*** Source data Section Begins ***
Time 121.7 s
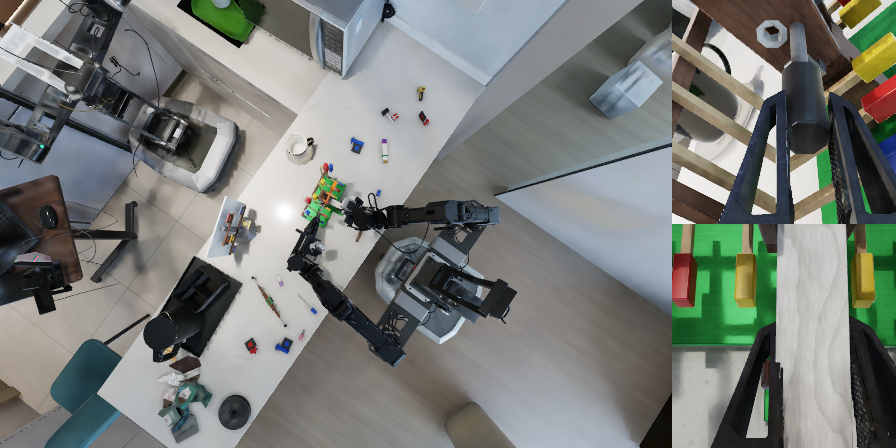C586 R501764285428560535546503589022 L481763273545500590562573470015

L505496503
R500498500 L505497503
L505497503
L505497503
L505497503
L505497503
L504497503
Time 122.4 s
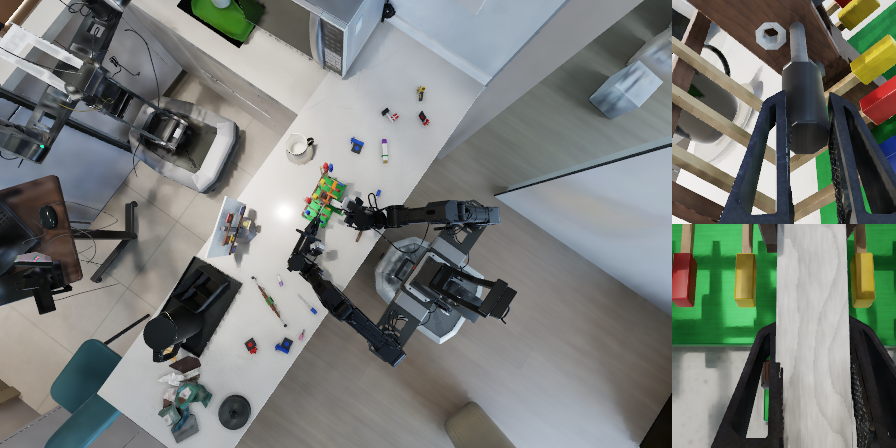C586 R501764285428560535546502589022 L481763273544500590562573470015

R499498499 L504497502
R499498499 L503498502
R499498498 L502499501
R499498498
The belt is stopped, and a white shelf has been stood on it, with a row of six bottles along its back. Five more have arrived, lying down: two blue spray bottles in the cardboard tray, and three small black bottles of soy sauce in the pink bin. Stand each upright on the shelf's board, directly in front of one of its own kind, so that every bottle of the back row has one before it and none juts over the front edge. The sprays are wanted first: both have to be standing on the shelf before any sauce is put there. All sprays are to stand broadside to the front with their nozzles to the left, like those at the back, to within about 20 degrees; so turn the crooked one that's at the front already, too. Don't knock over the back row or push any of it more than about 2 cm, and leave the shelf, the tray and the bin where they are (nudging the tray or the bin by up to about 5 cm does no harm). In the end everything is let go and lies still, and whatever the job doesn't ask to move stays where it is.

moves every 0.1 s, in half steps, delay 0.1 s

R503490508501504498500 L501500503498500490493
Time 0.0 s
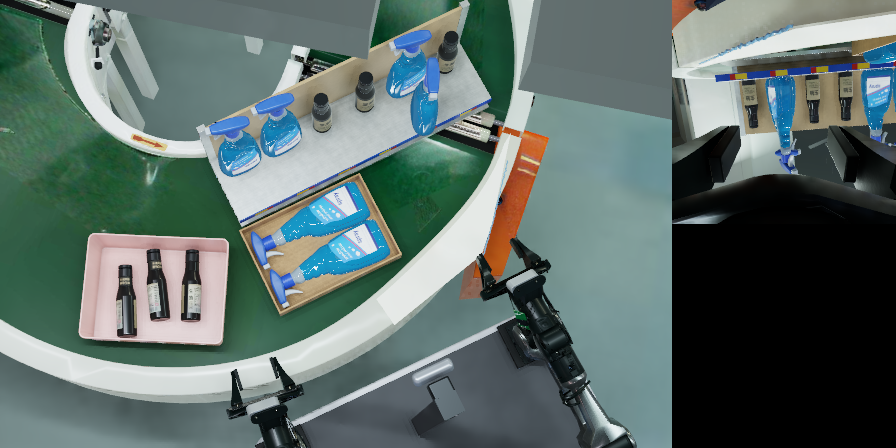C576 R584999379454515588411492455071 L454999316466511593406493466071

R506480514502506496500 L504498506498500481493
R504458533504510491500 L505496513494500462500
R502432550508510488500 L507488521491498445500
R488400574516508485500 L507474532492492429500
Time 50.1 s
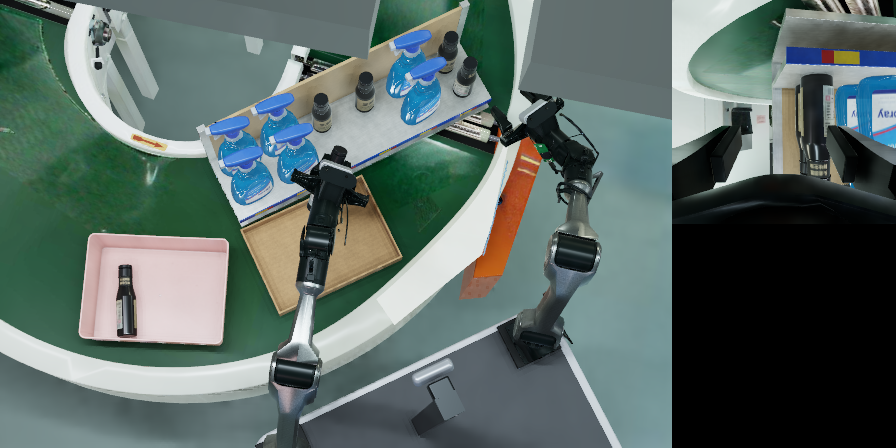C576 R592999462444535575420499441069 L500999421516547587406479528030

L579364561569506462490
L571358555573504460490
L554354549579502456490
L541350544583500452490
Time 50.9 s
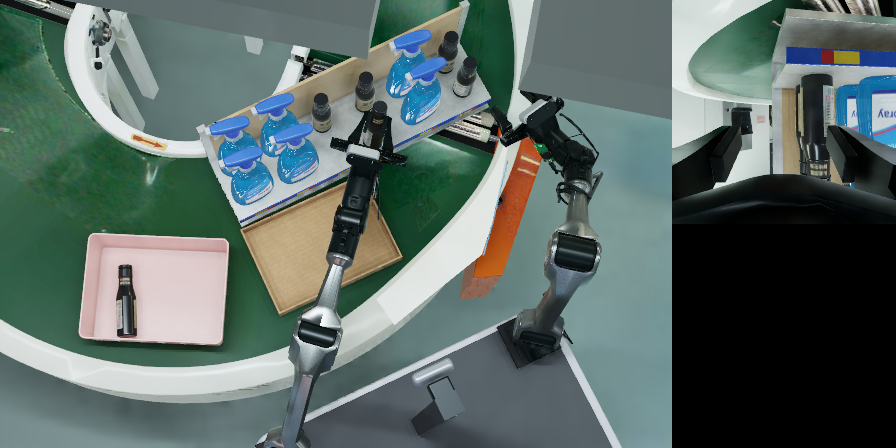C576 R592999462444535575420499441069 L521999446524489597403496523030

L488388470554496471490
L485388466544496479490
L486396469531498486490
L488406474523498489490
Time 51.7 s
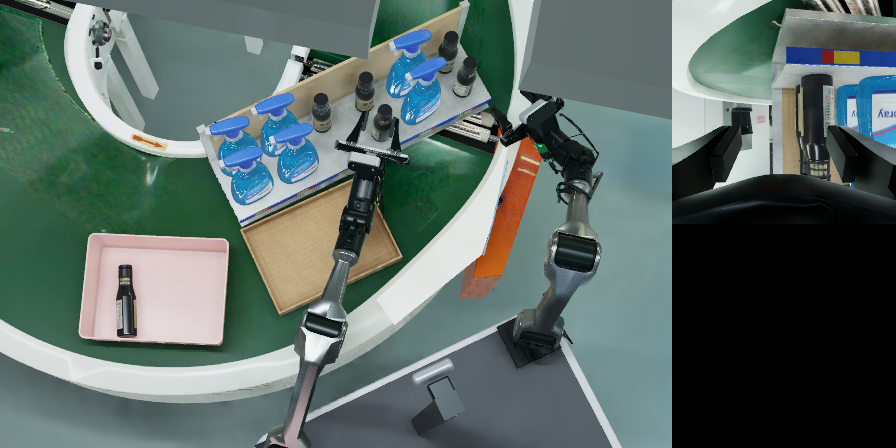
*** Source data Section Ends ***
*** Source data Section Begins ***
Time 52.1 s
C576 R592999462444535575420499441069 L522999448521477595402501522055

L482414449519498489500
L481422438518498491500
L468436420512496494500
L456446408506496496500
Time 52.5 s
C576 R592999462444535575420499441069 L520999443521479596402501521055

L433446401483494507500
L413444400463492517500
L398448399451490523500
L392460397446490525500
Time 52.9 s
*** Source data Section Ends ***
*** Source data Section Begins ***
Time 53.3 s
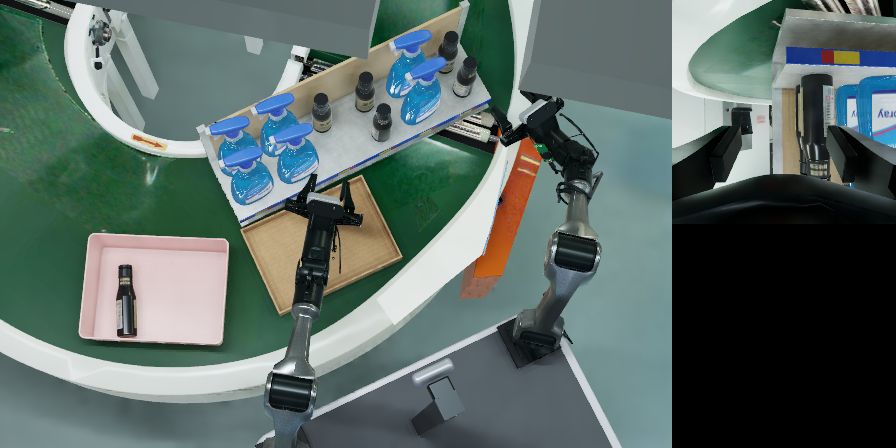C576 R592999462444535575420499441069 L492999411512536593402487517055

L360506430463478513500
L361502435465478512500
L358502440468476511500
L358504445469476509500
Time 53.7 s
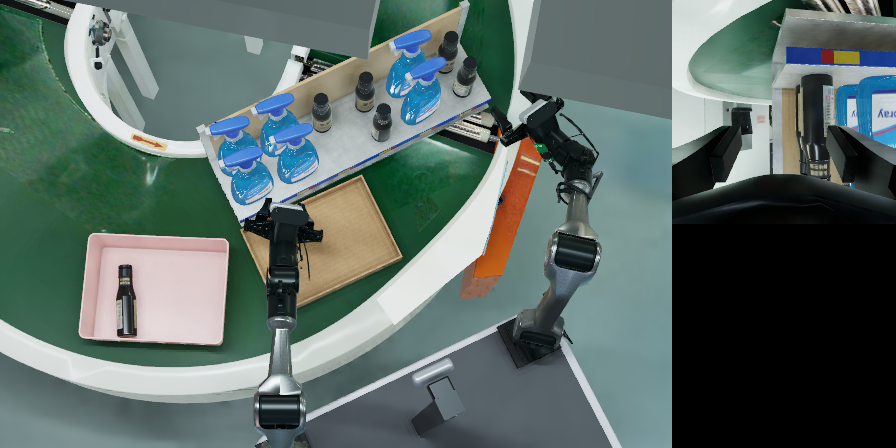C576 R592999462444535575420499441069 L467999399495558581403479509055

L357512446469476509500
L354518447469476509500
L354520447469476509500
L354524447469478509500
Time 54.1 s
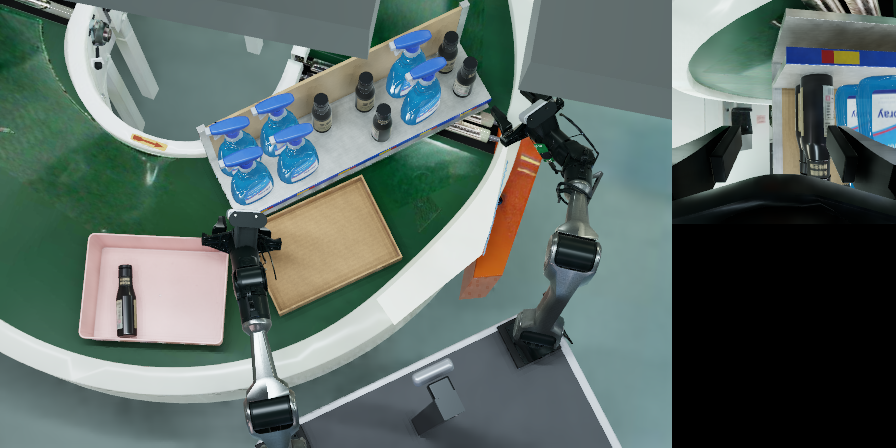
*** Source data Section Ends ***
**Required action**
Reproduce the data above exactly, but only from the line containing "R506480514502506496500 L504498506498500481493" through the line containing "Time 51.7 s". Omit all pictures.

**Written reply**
R506480514502506496500 L504498506498500481493
R504458533504510491500 L505496513494500462500
R502432550508510488500 L507488521491498445500
R488400574516508485500 L507474532492492429500
Time 50.1 s
C576 R592999462444535575420499441069 L500999421516547587406479528030

L579364561569506462490
L571358555573504460490
L554354549579502456490
L541350544583500452490
Time 50.9 s
C576 R592999462444535575420499441069 L521999446524489597403496523030

L488388470554496471490
L485388466544496479490
L486396469531498486490
L488406474523498489490
Time 51.7 s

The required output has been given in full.